O’Connor explained that he came up with the idea while looking at light and how it worked through the lens of a camera before exploring how it could be applied in a sporting context.

He said that the system works by helping the brain to create new direct pathways between the colour visual system and the neuromuscular system.

Once inside the OKKULO pod an athlete is exposed to a series of different and changing light levels, in which the intensity and spectrum of the illumination is carefully controlled.

An athlete faced with a fast-moving object, say a baseball or football, under these lighting conditions perceives the object as being delayed” by about an additional 25%” as a result of which they have less time to respond and must speed up their response. After training under these conditions, the system trains the brain to make those new internal pathways. The result is an athlete that sees, thinks and responds faster than before.

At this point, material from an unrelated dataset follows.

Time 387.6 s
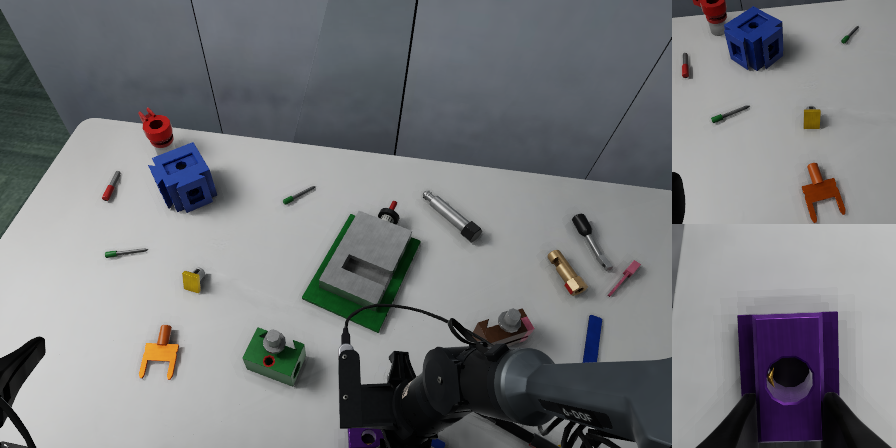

“Research shows that the processing and transmission of visual images speeds up and slows down as the light level goes up and down. Up to a limit, the brighter the light the faster the processing and transmission. This change in speed is a crucial form of what is referred to as “light adaptation”, which is how our visual system regulates itself to operate effectively at different light levels,” added Professor Andrew Stockman at Durham University.

“The human body is such a complex system, but if we start to perceive things differently, then the muscular system changes as a result and then we start to see these nano neuromuscular changes and improvements to performance happening over a very short space of time.”

The company has a research and development facility in Newcastle and is about to set up a temporary operation in Santa Monica, where they’ll be working with American professional athletes.